Ultrastructural analysis was performed by transmission-electron microscopy in selected samples. Rectangular pieces for electron microscopy were fixed in 2.5% glutaraldehyde, post-fixed in osmium tetroxide, and embedded in Epon after routine dehydration. Semi-thin sections were stained with toluidine blue, and ultra-thin sections were contrasted with uranyl acetate and lead citrate and mounted in copper grids. Ultra-thin sections were examined with a Philips CM100 transmission electron microscope.

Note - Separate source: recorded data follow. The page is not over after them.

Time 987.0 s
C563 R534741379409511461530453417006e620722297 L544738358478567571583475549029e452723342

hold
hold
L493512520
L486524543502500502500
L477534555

Antibody Production against Human α-GalA

To assess the immunoresponse of α-GalA, an ELISA test in plasma samples was set up to detect anti-human α-GalA IgG antibodies. Briefly, clear 96-well plates (Nunc-Immuno MicroWell 96-well solid plate;, Merck) were coated with 1 μg/mL α-GalA (#6164-GH; R&D Systems) and incubated overnight at 4°C. Plates were blocked with 2% BSA in PBS at 4°C. Serum samples were diluted (1:100 in blocking solution) and incubated for 90 min at 37°C. Antibodies binding α-GalA were detected using horseradish peroxidase (HRP)-conjugated goat anti-mouse IgG antibodies (1:10,000) (# ab6789; Abcam). Samples were incubated 1 h at room temperature and then visualized using the BioFX TMB/Stop solution (#ab171522; Abcam). The reaction was halted with 1 vol of HCl 0.1 N. Absorbance was measured at 450 nm. IgG concentrations were calculated referring to a standard curve of commercial anti-human GLA antibody (#ab129173; Abcam) and donkey anti-rabbit IgG polyclonal secondary antibodies (#NA934; GE Healthcare).

Statistical Analysis

Power analysis to determine the number of animals to be included in each group was performed with the software InVivoStat, assuming that α-GalA activity would increase at least 2 nmol/h × mg in hemizygous animals injected with the scAAV9-PGK-GLA vector (power 80% and p > 0.05). For ddPCR, WB, activity, and Lyso-Gb3 data, significance was assessed by nonparametric t tests (2 tales) using Graph Prism software.

For each tissue, time point, and doses, the correlation among variables (virus titer, α-GalA expression, and activity) was assessed using Rho.

Statistical differences in the body weight were assessed by mixed ANOVA, combining Mauchly’s test of sphericity and Greenhouse-Geisser correction.